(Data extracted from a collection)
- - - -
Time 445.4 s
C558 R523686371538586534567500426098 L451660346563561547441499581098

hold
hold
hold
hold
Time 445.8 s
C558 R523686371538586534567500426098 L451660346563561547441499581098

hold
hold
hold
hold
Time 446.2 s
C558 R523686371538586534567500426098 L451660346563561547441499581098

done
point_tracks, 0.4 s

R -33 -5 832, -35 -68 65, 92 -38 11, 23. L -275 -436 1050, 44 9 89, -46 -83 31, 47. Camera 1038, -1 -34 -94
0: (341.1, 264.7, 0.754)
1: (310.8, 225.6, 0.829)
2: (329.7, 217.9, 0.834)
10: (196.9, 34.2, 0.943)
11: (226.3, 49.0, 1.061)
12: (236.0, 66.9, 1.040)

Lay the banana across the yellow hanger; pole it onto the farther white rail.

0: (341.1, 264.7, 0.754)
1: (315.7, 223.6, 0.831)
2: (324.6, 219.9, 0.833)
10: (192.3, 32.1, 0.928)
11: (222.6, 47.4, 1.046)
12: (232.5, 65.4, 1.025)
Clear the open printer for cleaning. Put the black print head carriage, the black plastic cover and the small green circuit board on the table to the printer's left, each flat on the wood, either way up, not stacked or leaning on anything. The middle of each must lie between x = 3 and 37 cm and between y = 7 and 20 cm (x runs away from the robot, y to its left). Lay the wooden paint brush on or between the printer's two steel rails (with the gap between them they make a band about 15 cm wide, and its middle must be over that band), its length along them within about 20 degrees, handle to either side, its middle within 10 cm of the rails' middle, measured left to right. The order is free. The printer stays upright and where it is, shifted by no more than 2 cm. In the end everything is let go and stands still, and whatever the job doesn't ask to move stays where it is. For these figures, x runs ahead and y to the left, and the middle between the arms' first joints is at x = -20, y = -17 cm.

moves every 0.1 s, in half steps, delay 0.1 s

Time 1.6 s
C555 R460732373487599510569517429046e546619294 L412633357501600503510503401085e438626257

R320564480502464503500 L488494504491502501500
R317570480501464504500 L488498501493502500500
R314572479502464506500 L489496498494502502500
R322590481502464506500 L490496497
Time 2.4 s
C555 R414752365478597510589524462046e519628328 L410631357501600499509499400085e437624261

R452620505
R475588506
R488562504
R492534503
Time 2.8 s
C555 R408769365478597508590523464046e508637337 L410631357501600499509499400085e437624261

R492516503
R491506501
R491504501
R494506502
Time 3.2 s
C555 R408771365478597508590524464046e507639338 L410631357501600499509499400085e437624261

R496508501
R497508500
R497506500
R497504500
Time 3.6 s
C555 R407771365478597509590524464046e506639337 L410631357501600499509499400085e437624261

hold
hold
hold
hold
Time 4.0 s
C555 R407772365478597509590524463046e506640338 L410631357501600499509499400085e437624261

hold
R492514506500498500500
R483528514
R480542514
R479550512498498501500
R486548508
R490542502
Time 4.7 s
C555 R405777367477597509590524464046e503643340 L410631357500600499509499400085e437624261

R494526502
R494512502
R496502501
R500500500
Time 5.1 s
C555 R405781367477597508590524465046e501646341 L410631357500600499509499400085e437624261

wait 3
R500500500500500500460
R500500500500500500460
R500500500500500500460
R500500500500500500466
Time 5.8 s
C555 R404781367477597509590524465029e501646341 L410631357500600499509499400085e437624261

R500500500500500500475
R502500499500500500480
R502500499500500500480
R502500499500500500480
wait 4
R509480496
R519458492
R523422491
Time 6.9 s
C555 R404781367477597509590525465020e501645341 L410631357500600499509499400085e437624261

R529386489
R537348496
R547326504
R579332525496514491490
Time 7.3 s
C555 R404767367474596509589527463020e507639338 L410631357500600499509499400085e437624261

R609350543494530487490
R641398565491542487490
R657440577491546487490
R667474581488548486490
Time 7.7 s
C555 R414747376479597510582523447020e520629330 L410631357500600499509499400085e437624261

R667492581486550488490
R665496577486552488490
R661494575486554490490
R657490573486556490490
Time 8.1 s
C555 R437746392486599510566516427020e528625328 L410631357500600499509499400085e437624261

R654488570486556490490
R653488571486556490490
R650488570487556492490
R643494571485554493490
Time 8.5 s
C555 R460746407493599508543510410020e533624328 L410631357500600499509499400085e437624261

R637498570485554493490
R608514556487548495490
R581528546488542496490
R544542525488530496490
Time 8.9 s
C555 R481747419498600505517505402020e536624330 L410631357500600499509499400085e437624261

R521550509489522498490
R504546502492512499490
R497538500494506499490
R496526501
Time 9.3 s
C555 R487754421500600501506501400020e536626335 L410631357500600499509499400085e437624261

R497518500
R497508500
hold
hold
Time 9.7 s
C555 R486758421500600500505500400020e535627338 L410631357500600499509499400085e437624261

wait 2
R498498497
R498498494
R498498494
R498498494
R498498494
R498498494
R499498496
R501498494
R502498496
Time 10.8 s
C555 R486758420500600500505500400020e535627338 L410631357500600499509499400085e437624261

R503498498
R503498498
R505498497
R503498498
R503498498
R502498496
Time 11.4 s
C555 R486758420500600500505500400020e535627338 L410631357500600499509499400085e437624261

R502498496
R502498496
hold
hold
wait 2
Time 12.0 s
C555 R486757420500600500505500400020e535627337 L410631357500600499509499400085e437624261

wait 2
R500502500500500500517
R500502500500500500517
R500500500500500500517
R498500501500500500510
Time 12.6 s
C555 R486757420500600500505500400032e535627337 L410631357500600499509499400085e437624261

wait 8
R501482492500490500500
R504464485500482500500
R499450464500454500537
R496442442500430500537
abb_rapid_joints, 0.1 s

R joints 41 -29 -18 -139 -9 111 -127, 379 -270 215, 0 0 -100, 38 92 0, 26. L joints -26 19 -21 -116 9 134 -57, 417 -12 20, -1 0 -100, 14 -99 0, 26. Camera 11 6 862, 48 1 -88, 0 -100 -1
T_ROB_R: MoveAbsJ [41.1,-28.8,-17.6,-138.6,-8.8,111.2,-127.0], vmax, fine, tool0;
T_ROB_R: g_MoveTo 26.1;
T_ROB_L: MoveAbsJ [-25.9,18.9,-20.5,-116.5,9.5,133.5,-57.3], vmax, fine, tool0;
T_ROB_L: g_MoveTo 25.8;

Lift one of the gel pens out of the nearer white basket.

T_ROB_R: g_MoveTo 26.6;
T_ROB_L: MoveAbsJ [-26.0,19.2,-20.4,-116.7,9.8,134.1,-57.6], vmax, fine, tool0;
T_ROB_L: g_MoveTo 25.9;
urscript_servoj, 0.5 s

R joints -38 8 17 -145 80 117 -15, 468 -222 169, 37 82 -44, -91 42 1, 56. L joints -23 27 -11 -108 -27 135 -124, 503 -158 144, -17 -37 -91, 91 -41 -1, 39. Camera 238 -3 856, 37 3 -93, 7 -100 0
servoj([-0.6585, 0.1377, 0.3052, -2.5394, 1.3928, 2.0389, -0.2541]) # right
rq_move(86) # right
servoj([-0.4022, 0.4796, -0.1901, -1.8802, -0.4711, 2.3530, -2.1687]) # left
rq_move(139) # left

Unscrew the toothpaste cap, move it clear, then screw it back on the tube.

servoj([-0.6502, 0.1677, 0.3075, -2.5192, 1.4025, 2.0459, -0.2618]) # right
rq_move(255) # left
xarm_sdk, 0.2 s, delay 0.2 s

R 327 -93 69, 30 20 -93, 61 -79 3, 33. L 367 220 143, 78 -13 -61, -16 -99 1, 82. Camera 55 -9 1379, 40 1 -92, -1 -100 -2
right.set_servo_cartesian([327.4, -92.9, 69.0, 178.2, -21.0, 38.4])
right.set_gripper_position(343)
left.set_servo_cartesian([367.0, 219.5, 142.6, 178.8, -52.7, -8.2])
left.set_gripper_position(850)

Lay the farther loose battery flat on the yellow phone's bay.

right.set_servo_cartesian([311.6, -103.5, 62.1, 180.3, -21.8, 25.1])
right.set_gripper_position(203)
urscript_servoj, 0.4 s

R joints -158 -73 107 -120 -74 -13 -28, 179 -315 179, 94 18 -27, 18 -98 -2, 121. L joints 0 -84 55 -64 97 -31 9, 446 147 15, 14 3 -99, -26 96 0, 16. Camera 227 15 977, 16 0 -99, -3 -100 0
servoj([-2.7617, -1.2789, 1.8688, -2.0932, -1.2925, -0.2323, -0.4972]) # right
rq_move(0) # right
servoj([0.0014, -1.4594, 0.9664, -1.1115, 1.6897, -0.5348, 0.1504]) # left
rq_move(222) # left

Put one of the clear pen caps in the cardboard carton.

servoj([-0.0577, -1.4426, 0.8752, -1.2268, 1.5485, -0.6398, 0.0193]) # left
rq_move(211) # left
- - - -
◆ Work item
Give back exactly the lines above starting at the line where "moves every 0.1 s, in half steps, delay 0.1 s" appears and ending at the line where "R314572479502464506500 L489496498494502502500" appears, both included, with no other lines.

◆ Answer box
moves every 0.1 s, in half steps, delay 0.1 s

Time 1.6 s
C555 R460732373487599510569517429046e546619294 L412633357501600503510503401085e438626257

R320564480502464503500 L488494504491502501500
R317570480501464504500 L488498501493502500500
R314572479502464506500 L489496498494502502500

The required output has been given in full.